Enfermedad autoinmune - José Ignacio Rasso

Enfermedad autoinmune – José Ignacio Rasso

Publicado en: La Lista

Por: José Ignacio Rasso

A veces pienso que como país buscamos autodestruirnos, como un cuerpo que se niega a sanar.

Las ideas se secan no porque falte agua, sino porque se ha elegido el río equivocado. La piel nos quema como si nuestras decisiones fueran una enfermedad autoinmune. La democracia desvanece como si el poder legislativo se comiera las últimas células sanas que quedan. Como esos cortes finos y desgarradores en las muñecas de un adolescente, como quien se niega a comer, como quienes destruyen el poder judicial y se atreven a reír a carcajadas.

Estamos frente a una mayoría en el Congreso que se mata a si misma en un intento por demostrar el poder absoluto que tiene, por envenenar de resentimiento la lluvia que cae sobre todos, por asfixiar a la salud, la educación y a los refugios con recortes al presupuesto, por destruir los órganos autónomos y la transparencia en un tiempo de poderes ciegos. Estamos frente a un presidente del Senado que busca anestesiar el libre pensamiento y, además, espera aplausos.

Nos hemos acostumbrado a beber mentiras hasta emborracharnos mientras la nación se desangra en las calles entre extorsiones y violencia. Adictos a lo que queremos escuchar nos atragantamos de fantasías de un país que solo existe en los discursos, mientras nos vamos carcomiendo por dentro hasta la muerte.

Lo que pasa es que se ha votado por la droga que mata y no por la medicina que cura.

Es verdad que un país no se puede lanzar a un acantilado ni colgarse de un puente, pero si entregarle todo el poder a quien jale el gatillo. Puede endosar su sentencia a la silla eléctrica mientras festeja la prisión preventiva oficiosa. Puede pisotear los derechos humanos mientras designa a la incompetencia como titular y puede inmolarse en memoria a una divinidad que no existe ni en Palenque.

Así, todos los días somos testigos de cientos de decisiones suicidas desde la Cámara de Diputados, constatamos en tiempo real como se burlan, como nos quitan los sueños de las manos, como siembran el veneno en el centro de la Constitución y como insisten en desgastar las articulaciones que nos mantenían en movimiento.

Porque la autodestrucción no siempre tiene rostro ni forma, a veces se disfraza de un diagnóstico optimista que promete todo de manera sencilla y nos invita a correr cuando nos han amputado las piernas.

Un sistema político-inmunológico que, en lugar de defendernos, nos ataca y reconoce nuestra existencia como amenaza. Una enfermedad que se manifiesta en el cuerpo y se propaga bajo la contradicción más amarga que puedo imaginar: Lo que debería sanar, destruye, lo que tendría que erradicar, fortalece.

Así, ebrios de poder, nuestros legisladores han hecho metástasis en cada uno de los congresos locales, haciendo crónicos nuestros padecimientos y sepultando a generaciones futuras que se perderán como polvo en una urna para cenizas.

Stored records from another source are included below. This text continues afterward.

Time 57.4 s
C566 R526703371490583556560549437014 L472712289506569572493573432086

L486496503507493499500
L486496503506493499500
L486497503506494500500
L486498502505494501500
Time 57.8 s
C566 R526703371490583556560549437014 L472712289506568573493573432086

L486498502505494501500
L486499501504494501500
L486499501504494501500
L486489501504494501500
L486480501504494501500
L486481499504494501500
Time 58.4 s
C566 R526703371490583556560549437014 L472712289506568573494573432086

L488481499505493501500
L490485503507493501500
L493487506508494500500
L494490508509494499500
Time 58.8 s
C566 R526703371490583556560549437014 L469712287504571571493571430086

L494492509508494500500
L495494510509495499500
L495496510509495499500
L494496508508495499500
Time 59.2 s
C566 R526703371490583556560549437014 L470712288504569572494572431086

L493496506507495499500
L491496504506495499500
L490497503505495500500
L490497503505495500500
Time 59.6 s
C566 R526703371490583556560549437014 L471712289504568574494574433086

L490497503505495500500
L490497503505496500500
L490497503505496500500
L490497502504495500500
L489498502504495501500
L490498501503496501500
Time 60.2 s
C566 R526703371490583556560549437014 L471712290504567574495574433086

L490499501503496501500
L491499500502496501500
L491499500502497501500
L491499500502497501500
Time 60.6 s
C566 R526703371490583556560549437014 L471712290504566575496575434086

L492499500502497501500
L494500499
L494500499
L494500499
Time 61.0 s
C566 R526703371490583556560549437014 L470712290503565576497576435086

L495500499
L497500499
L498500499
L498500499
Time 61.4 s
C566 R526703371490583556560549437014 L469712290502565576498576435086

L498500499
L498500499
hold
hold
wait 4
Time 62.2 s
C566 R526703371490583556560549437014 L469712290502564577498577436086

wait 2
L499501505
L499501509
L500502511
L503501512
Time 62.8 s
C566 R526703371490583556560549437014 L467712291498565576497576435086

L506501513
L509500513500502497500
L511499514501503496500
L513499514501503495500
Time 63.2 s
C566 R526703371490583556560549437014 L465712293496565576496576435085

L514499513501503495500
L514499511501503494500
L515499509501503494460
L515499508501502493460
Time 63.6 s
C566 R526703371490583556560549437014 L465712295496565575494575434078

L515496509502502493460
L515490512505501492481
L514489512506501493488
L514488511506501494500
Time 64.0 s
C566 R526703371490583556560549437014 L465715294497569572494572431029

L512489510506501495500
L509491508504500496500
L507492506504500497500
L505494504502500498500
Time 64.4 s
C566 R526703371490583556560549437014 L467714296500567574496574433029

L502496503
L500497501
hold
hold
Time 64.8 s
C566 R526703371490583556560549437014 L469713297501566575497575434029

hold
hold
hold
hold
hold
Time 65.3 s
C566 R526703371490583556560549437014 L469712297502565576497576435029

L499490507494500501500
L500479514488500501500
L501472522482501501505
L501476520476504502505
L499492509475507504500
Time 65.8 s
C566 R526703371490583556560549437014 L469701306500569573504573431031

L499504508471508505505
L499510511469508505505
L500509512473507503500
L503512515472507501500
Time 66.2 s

Sabemos que la destrucción y el sufrimiento se han convertido en la norma estos días, como el cuerpo enfermo que ataca a sus propios órganos, a sus instituciones, sociedad y esqueleto. Vemos como la esperanza desvanece, como el antiviral deja de ser efectivo, como la desesperación se nutre a sí misma y como un montón de críticos y médicos caemos en una espiral de lamentos que nos tiene paralizados.

Y, sin embargo, entre los huesos de esa batalla, algo persiste, como hierba que crece entre las rocas, como un suspiro que se resiste a morir, como una rama de dónde sujetarnos, porque, aunque nuestros gobernantes fallen y la sociedad se desangre en sus propios laberintos, queda siempre el espíritu de lucha y las ganas de vivir.

Y aunque al final la muerte parezca más un alivio que una amenaza, existen voces que buscan regresarnos a la cordura, recordarnos que el suicidio colectivo no es un susurro que debe tolerarse, sino un grito que debe activarnos y formar escudos ciudadanos antes de que la enfermedad lo devore todo.

Cualquier esfuerzo en este sentido vale la pena, porque es momento de reanimar este cuerpo para que nunca deje de latir.